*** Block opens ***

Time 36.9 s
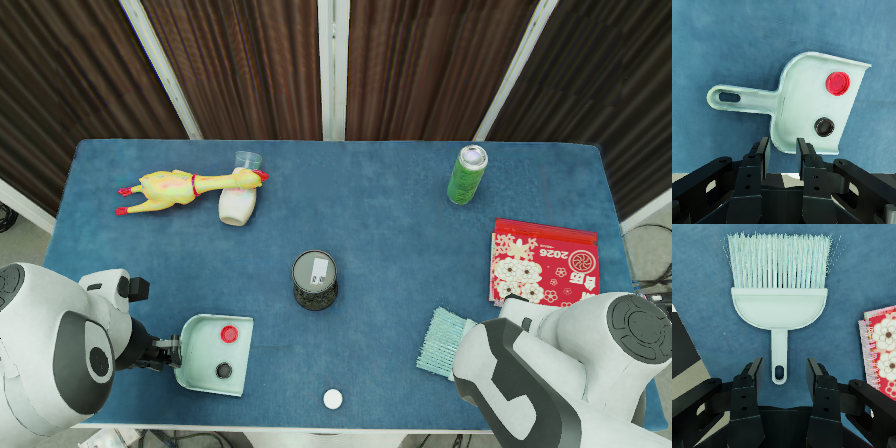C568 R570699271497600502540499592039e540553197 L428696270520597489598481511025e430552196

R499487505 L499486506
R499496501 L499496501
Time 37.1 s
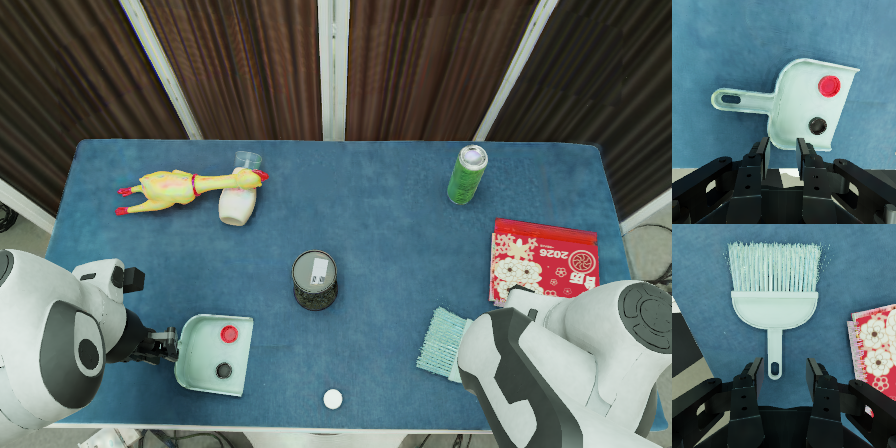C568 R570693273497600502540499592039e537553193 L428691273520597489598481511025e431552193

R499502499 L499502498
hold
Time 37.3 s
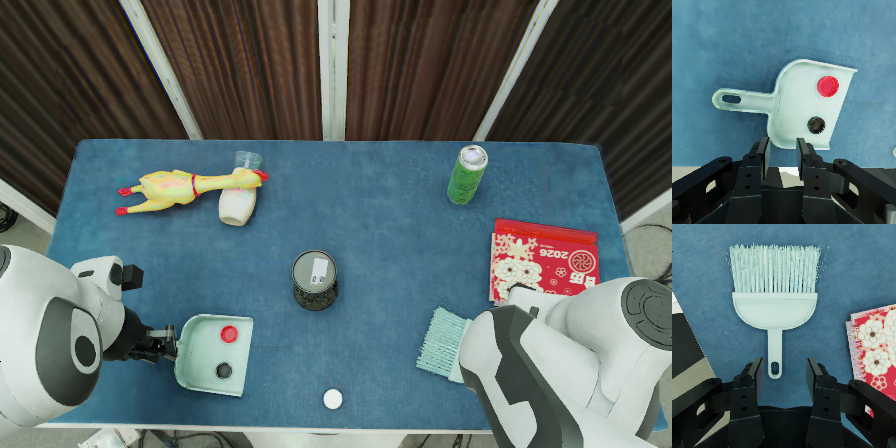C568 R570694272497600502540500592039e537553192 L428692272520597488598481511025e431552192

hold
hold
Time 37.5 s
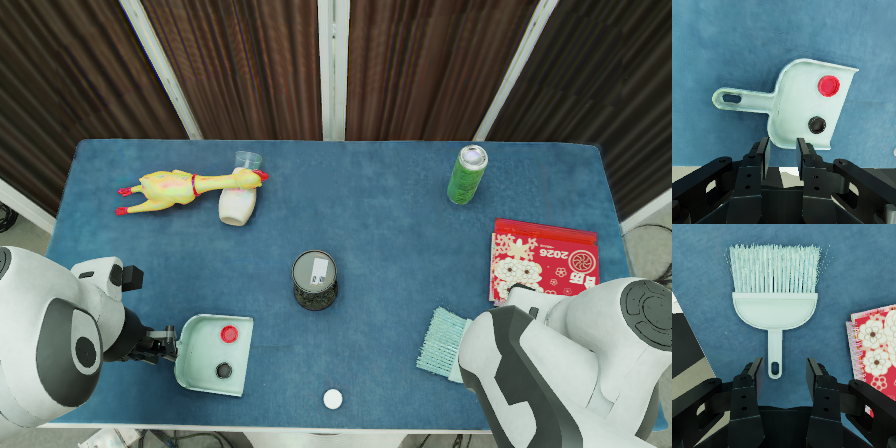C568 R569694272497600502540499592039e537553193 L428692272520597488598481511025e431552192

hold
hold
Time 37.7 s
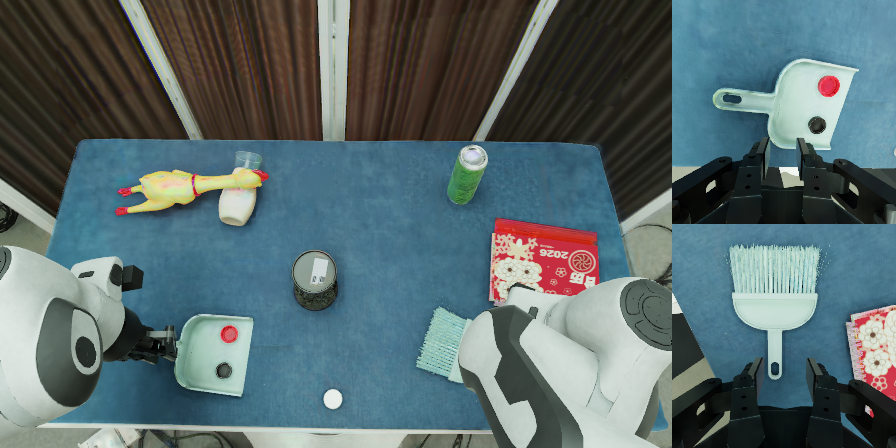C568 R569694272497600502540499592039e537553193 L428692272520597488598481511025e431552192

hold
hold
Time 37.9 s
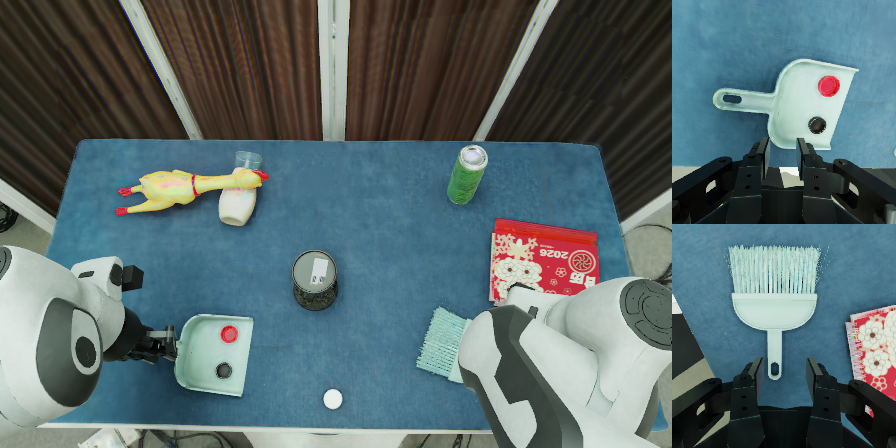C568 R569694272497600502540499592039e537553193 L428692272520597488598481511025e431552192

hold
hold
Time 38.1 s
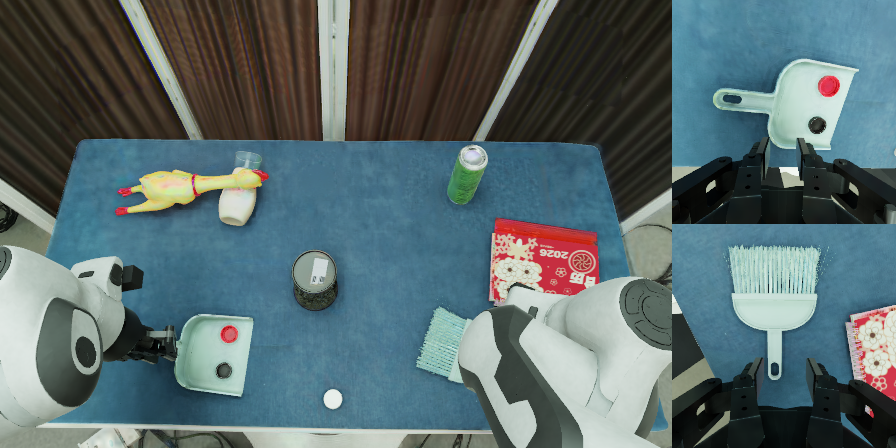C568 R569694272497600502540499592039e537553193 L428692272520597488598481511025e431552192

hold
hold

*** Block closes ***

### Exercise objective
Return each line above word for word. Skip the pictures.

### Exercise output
Time 36.9 s
C568 R570699271497600502540499592039e540553197 L428696270520597489598481511025e430552196

R499487505 L499486506
R499496501 L499496501
Time 37.1 s
C568 R570693273497600502540499592039e537553193 L428691273520597489598481511025e431552193

R499502499 L499502498
hold
Time 37.3 s
C568 R570694272497600502540500592039e537553192 L428692272520597488598481511025e431552192

hold
hold
Time 37.5 s
C568 R569694272497600502540499592039e537553193 L428692272520597488598481511025e431552192

hold
hold
Time 37.7 s
C568 R569694272497600502540499592039e537553193 L428692272520597488598481511025e431552192

hold
hold
Time 37.9 s
C568 R569694272497600502540499592039e537553193 L428692272520597488598481511025e431552192

hold
hold
Time 38.1 s
C568 R569694272497600502540499592039e537553193 L428692272520597488598481511025e431552192

hold
hold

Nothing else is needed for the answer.